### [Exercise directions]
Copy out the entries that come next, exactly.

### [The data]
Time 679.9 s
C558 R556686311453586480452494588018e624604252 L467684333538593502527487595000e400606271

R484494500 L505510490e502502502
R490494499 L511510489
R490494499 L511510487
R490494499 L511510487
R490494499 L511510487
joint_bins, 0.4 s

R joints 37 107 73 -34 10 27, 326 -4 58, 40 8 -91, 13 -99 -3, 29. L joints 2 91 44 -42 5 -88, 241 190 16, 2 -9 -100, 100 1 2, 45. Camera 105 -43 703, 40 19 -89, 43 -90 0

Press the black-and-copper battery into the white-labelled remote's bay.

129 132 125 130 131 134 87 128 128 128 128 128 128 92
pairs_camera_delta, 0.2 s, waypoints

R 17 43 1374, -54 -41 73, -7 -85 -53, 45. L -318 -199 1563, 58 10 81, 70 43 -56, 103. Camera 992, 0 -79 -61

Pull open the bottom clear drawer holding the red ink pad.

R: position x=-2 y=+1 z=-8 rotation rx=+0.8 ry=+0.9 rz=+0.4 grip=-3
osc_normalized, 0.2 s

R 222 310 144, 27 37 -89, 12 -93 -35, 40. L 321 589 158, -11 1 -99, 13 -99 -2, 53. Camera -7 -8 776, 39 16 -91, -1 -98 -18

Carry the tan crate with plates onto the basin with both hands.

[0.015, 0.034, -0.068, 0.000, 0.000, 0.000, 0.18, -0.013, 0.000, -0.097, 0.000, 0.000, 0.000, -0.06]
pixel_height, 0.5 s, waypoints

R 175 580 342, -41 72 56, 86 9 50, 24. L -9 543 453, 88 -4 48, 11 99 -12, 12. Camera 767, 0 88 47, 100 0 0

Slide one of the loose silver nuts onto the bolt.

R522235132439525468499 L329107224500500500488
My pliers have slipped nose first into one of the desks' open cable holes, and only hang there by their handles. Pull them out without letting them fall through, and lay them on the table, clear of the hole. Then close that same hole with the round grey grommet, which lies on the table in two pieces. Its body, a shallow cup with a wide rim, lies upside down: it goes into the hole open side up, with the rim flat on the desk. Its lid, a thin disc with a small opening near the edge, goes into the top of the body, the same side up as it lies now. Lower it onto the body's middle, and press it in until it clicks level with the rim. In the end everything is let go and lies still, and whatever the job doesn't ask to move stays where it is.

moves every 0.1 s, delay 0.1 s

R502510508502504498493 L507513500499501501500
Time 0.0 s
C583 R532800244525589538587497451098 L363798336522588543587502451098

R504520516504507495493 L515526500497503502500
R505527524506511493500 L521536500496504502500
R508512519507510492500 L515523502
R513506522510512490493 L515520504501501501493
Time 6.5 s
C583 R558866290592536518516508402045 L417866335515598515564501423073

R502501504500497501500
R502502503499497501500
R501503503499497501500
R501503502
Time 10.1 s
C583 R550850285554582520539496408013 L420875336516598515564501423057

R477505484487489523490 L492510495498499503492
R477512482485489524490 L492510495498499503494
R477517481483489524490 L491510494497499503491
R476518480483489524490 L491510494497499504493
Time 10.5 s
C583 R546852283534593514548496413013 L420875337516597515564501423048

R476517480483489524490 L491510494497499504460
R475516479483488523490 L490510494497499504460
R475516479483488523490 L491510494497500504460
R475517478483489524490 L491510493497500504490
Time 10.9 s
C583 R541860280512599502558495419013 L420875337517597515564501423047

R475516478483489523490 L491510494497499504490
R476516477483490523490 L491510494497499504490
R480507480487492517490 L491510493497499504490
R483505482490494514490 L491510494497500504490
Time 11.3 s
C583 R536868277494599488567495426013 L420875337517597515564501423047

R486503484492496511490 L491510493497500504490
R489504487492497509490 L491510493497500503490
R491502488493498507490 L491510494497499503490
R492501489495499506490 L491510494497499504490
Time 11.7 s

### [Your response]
Time 679.9 s
C558 R556686311453586480452494588018e624604252 L467684333538593502527487595000e400606271

R484494500 L505510490e502502502
R490494499 L511510489
R490494499 L511510487
R490494499 L511510487
R490494499 L511510487
joint_bins, 0.4 s

R joints 37 107 73 -34 10 27, 326 -4 58, 40 8 -91, 13 -99 -3, 29. L joints 2 91 44 -42 5 -88, 241 190 16, 2 -9 -100, 100 1 2, 45. Camera 105 -43 703, 40 19 -89, 43 -90 0

Press the black-and-copper battery into the white-labelled remote's bay.

129 132 125 130 131 134 87 128 128 128 128 128 128 92
pairs_camera_delta, 0.2 s, waypoints

R 17 43 1374, -54 -41 73, -7 -85 -53, 45. L -318 -199 1563, 58 10 81, 70 43 -56, 103. Camera 992, 0 -79 -61

Pull open the bottom clear drawer holding the red ink pad.

R: position x=-2 y=+1 z=-8 rotation rx=+0.8 ry=+0.9 rz=+0.4 grip=-3
osc_normalized, 0.2 s

R 222 310 144, 27 37 -89, 12 -93 -35, 40. L 321 589 158, -11 1 -99, 13 -99 -2, 53. Camera -7 -8 776, 39 16 -91, -1 -98 -18

Carry the tan crate with plates onto the basin with both hands.

[0.015, 0.034, -0.068, 0.000, 0.000, 0.000, 0.18, -0.013, 0.000, -0.097, 0.000, 0.000, 0.000, -0.06]
pixel_height, 0.5 s, waypoints

R 175 580 342, -41 72 56, 86 9 50, 24. L -9 543 453, 88 -4 48, 11 99 -12, 12. Camera 767, 0 88 47, 100 0 0

Slide one of the loose silver nuts onto the bolt.

R522235132439525468499 L329107224500500500488
My pliers have slipped nose first into one of the desks' open cable holes, and only hang there by their handles. Pull them out without letting them fall through, and lay them on the table, clear of the hole. Then close that same hole with the round grey grommet, which lies on the table in two pieces. Its body, a shallow cup with a wide rim, lies upside down: it goes into the hole open side up, with the rim flat on the desk. Its lid, a thin disc with a small opening near the edge, goes into the top of the body, the same side up as it lies now. Lower it onto the body's middle, and press it in until it clicks level with the rim. In the end everything is let go and lies still, and whatever the job doesn't ask to move stays where it is.

moves every 0.1 s, delay 0.1 s

R502510508502504498493 L507513500499501501500
Time 0.0 s
C583 R532800244525589538587497451098 L363798336522588543587502451098

R504520516504507495493 L515526500497503502500
R505527524506511493500 L521536500496504502500
R508512519507510492500 L515523502
R513506522510512490493 L515520504501501501493
Time 6.5 s
C583 R558866290592536518516508402045 L417866335515598515564501423073

R502501504500497501500
R502502503499497501500
R501503503499497501500
R501503502
Time 10.1 s
C583 R550850285554582520539496408013 L420875336516598515564501423057

R477505484487489523490 L492510495498499503492
R477512482485489524490 L492510495498499503494
R477517481483489524490 L491510494497499503491
R476518480483489524490 L491510494497499504493
Time 10.5 s
C583 R546852283534593514548496413013 L420875337516597515564501423048

R476517480483489524490 L491510494497499504460
R475516479483488523490 L490510494497499504460
R475516479483488523490 L491510494497500504460
R475517478483489524490 L491510493497500504490
Time 10.9 s
C583 R541860280512599502558495419013 L420875337517597515564501423047

R475516478483489523490 L491510494497499504490
R476516477483490523490 L491510494497499504490
R480507480487492517490 L491510493497499504490
R483505482490494514490 L491510494497500504490
Time 11.3 s
C583 R536868277494599488567495426013 L420875337517597515564501423047

R486503484492496511490 L491510493497500504490
R489504487492497509490 L491510493497500503490
R491502488493498507490 L491510494497499503490
R492501489495499506490 L491510494497499504490
Time 11.7 s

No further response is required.